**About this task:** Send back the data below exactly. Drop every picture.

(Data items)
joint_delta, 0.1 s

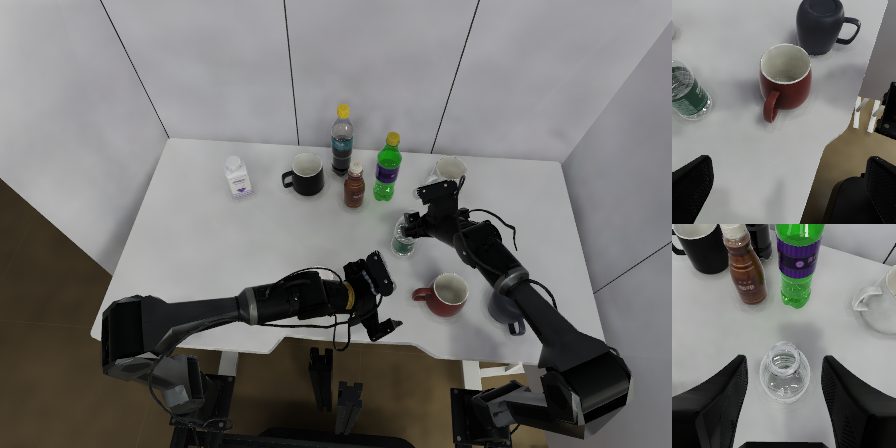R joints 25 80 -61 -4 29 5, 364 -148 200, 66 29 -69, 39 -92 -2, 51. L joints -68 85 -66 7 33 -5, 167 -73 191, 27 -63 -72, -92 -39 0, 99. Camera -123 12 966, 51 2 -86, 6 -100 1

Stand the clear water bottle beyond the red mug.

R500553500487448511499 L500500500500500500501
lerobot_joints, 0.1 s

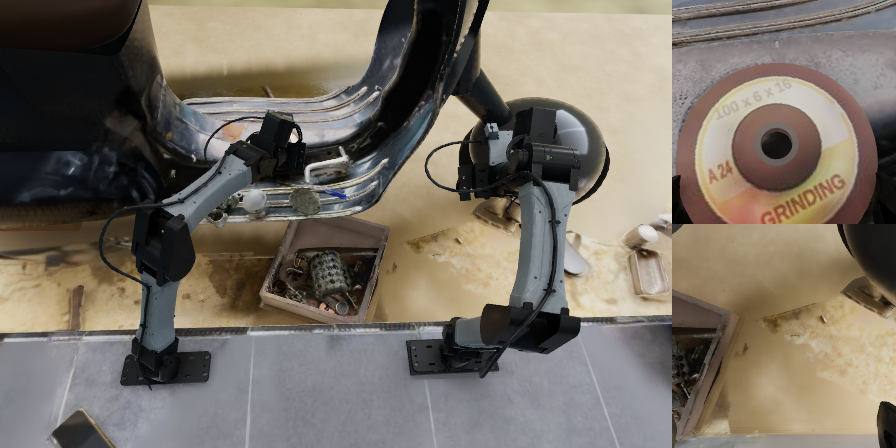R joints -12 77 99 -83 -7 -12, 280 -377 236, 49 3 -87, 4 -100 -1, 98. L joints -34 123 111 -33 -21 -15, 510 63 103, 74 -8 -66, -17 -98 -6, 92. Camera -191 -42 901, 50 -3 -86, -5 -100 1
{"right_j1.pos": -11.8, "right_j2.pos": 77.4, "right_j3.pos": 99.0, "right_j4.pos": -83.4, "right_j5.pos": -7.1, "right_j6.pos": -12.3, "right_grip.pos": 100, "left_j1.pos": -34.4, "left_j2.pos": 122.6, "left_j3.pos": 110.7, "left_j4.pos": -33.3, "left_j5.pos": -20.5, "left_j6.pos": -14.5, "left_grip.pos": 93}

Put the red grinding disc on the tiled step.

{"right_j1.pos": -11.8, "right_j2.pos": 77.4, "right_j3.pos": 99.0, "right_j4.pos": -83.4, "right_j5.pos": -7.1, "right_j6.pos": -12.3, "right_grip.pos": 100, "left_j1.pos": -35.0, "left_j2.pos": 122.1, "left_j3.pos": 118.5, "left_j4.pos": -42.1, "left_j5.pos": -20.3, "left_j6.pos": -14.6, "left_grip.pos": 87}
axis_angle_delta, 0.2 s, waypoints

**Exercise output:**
joint_delta, 0.1 s

R joints 25 80 -61 -4 29 5, 364 -148 200, 66 29 -69, 39 -92 -2, 51. L joints -68 85 -66 7 33 -5, 167 -73 191, 27 -63 -72, -92 -39 0, 99. Camera -123 12 966, 51 2 -86, 6 -100 1

Stand the clear water bottle beyond the red mug.

R500553500487448511499 L500500500500500500501
lerobot_joints, 0.1 s

R joints -12 77 99 -83 -7 -12, 280 -377 236, 49 3 -87, 4 -100 -1, 98. L joints -34 123 111 -33 -21 -15, 510 63 103, 74 -8 -66, -17 -98 -6, 92. Camera -191 -42 901, 50 -3 -86, -5 -100 1
{"right_j1.pos": -11.8, "right_j2.pos": 77.4, "right_j3.pos": 99.0, "right_j4.pos": -83.4, "right_j5.pos": -7.1, "right_j6.pos": -12.3, "right_grip.pos": 100, "left_j1.pos": -34.4, "left_j2.pos": 122.6, "left_j3.pos": 110.7, "left_j4.pos": -33.3, "left_j5.pos": -20.5, "left_j6.pos": -14.5, "left_grip.pos": 93}

Put the red grinding disc on the tiled step.

{"right_j1.pos": -11.8, "right_j2.pos": 77.4, "right_j3.pos": 99.0, "right_j4.pos": -83.4, "right_j5.pos": -7.1, "right_j6.pos": -12.3, "right_grip.pos": 100, "left_j1.pos": -35.0, "left_j2.pos": 122.1, "left_j3.pos": 118.5, "left_j4.pos": -42.1, "left_j5.pos": -20.3, "left_j6.pos": -14.6, "left_grip.pos": 87}
axis_angle_delta, 0.2 s, waypoints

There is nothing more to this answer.